D’autres s’assurent que les participants à la discussion puissent veiller au suivi des engagements par la collectivité. Le droit de suite, expérimenté par Nantes métropole, est celui de pouvoir demander des comptes à la collectivité, sur les engagements pris dans le cadre d’une démarche de coproduction. Il fait suite au grand débat nantais sur la transition énergétique, mené entre septembre 2016 et mars 2017, qui a mobilisé 53 000 personnes pendant dix-huit mois et a abouti à trente-trois engagements. Depuis la fin de la démarche, une conférence ouverte, réunissant une trentaine de membres (citoyens, élus, chambres consulaires, associations, établissements publics, monde académique) suit de près ces engagements. Ils interpellent les élus métropolitains et les agents de la collectivité pour les inviter à tenir l’ambition et le rythme de mise en œuvre décidés lors de ce grand débat. Cela ne se fait pas sans heurts et sans remise en question, mais la promesse de proximité, au sens de capacité de saisissement du processus politique et technique, semble tenu.

Les derniers permettent aux acteurs de se rapprocher de la décision publique. C’est le cas des jurys citoyens désignés par tirage au sort dans le cadre d’assemblées temporaires, formés pour éclairer la prise de décision publique, dans des situations complexes. Ils essaiment sur tout le territoire depuis une dizaine d’années : à Toulouse pour faire avancer le plan municipal de santé en 2009 ; dans la communauté urbaine de Bordeaux pour repenser la politique de l’eau en 2010 ; plus récemment dans le Grand Paris, pour imaginer l’avenir des autoroutes urbaines. Dans la même veine, les budgets participatifs (testés à Rennes, Paris, Brest, Nancy, etc.), ouvrent la possibilité d’associer des citoyens non élus à la définition ou à l’allocation des finances publiques.

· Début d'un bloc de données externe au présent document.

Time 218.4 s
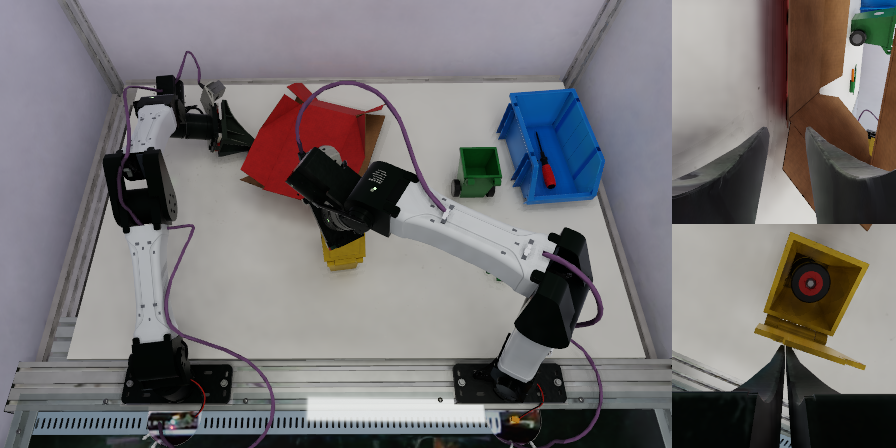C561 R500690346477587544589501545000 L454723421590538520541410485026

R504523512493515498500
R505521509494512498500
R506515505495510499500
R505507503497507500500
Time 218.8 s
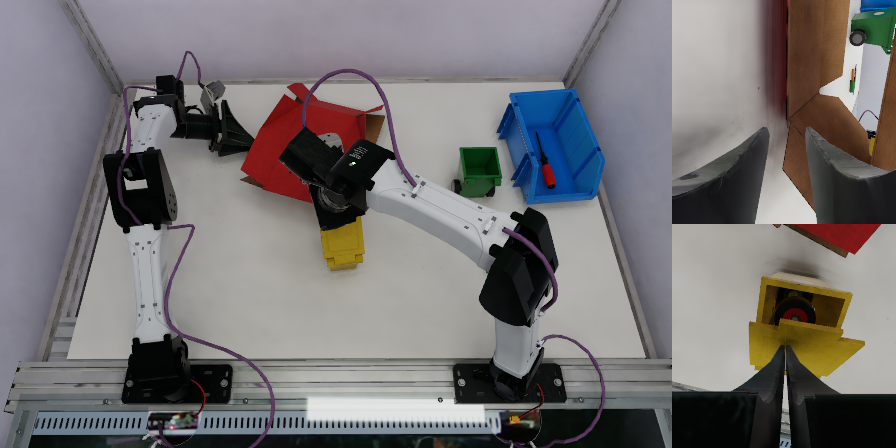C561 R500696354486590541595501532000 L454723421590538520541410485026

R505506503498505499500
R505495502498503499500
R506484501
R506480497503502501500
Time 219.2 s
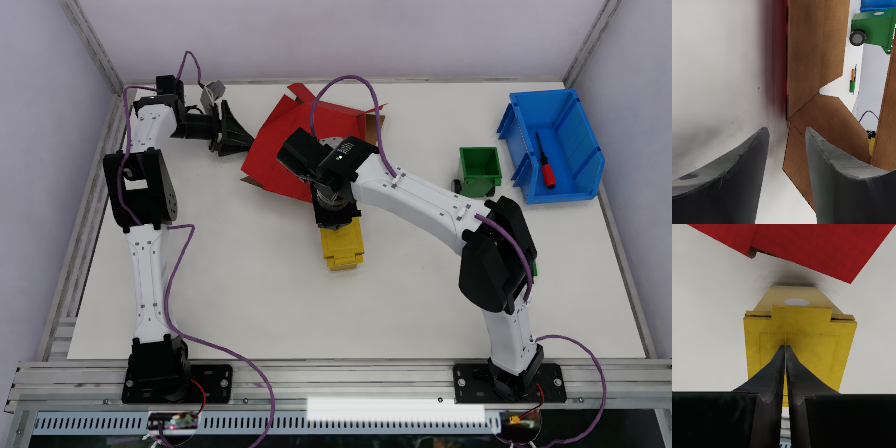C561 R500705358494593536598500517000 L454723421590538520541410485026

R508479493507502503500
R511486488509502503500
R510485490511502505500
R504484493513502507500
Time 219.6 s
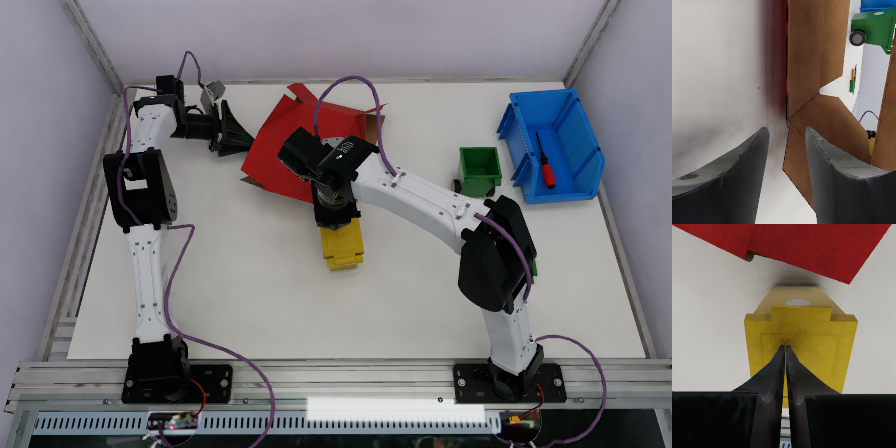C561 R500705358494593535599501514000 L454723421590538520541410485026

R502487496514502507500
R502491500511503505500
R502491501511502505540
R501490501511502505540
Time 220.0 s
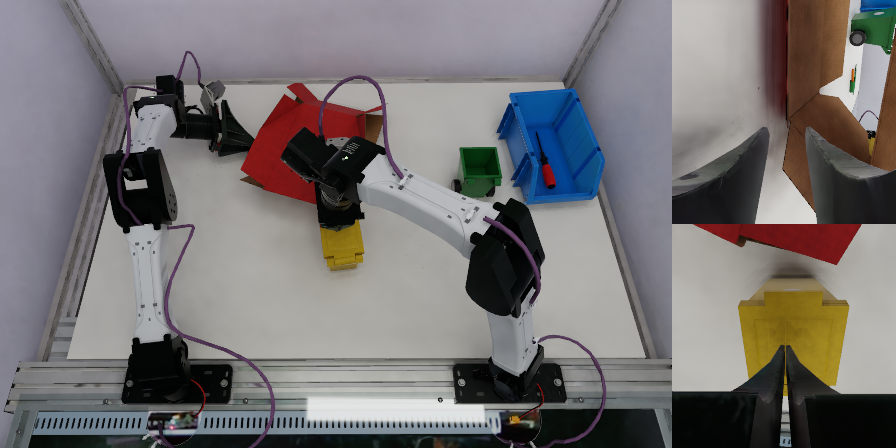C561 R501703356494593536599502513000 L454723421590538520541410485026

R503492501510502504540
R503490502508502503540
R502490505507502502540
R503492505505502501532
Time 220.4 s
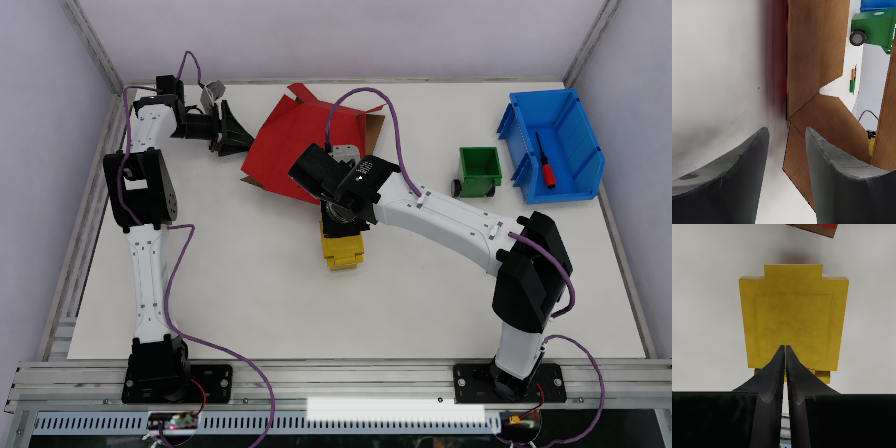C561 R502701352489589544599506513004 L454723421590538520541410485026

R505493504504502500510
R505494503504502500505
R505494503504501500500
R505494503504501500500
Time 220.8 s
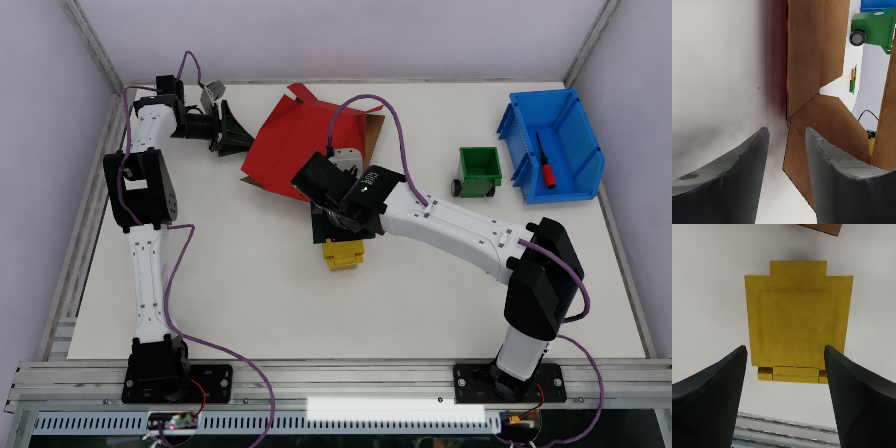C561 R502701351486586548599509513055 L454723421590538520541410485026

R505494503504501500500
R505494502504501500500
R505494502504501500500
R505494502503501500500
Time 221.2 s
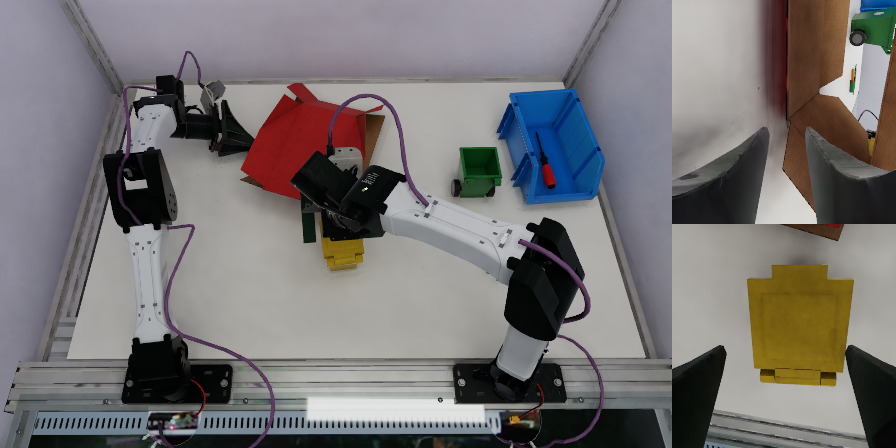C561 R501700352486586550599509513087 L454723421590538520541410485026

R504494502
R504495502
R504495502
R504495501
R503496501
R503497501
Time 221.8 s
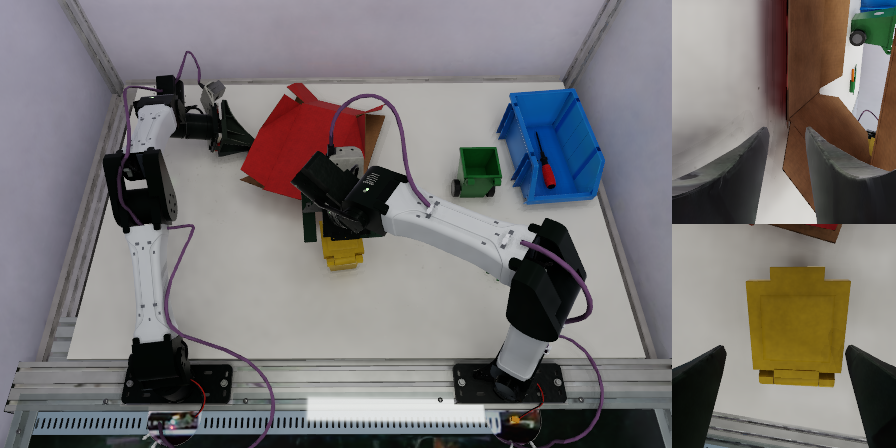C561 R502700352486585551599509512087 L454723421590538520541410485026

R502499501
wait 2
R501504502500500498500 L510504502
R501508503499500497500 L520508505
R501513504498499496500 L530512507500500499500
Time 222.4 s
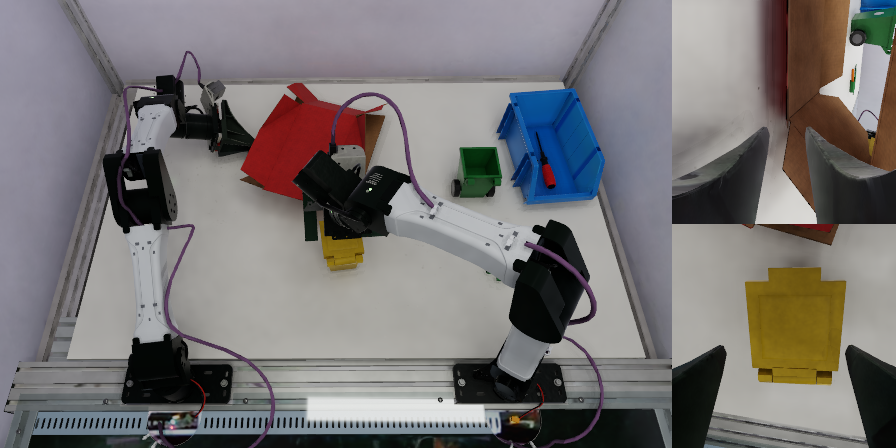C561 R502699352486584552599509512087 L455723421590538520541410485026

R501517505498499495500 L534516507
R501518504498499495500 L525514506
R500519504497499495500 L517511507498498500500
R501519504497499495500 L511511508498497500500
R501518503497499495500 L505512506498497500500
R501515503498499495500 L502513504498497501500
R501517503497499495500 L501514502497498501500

Les votations citoyennes sont aussi une modalité pour faire avancer la démocratie directe. Le principe testé, de façon éphémère7, à Grenoble est le suivant : si une pétition sur un sujet de la compétence de la ville recueille plus de 2 000 signatures, elle est débattue en conseil municipal. Celui-ci peut alors entériner la décision ou décider de la faire passer à la votation par les habitants. Si elle obtient un minimum de 20 000 votes favorables – nombre de voix ayant permis à la majorité d’être élue –, la ville est obligée d’appliquer la décision.

Chacun d’entre nous est en quête, à la fois, de proximité de services en tant qu’usager, de proximité de conception en tant qu’acteur dans sa vie professionnelle ou autre, et de proximité de compréhension en tant que citoyen. Pour l’action publique, envisager ces demandes multiples, et leurs évolutions, implique de revisiter la conception des services publics (et pas uniquement sa géographie physique), de penser de nouvelles modalités d’actions collectives (et pas uniquement le management des acteurs publics) et de re-saisir l’enjeu démocratique (des modalités du débat à l’accès à la décision).

  1. IPSOS en partenariat avec l’U2P, « Les Français et la proximité », sept. 2019.
  2. Voir le dossier « Les communs, une piste pour transformer l’action publique ? », Horizons publics nov.-déc. 2019, n12, p. 30-85.
  3. Delanoe-Vieux C., Coire M., Coubart Millot J. et Figuerola, X., L’expérience du patient en design, une ressource pour la conception d’un parcours d’hospitalité dans un hôpital neuf, oct. 2019, OCULA.
  4. Stieggler B., « Faire de Plaine commune le premier territoire contributif de France », The Conversation 9 janv. 2017.
  5. www.aequitaz.org/projets/boussole/
  6. À l’instar de Démocratie ouverte, qui a récemment adressé aux candidats aux élections dix engagements pour une démocratie locale ouverte.
  7. Ce dispositif a été annulé par le tribunal administratif suite à un recours déposé par le préfet de l’Isère, en mai 2018.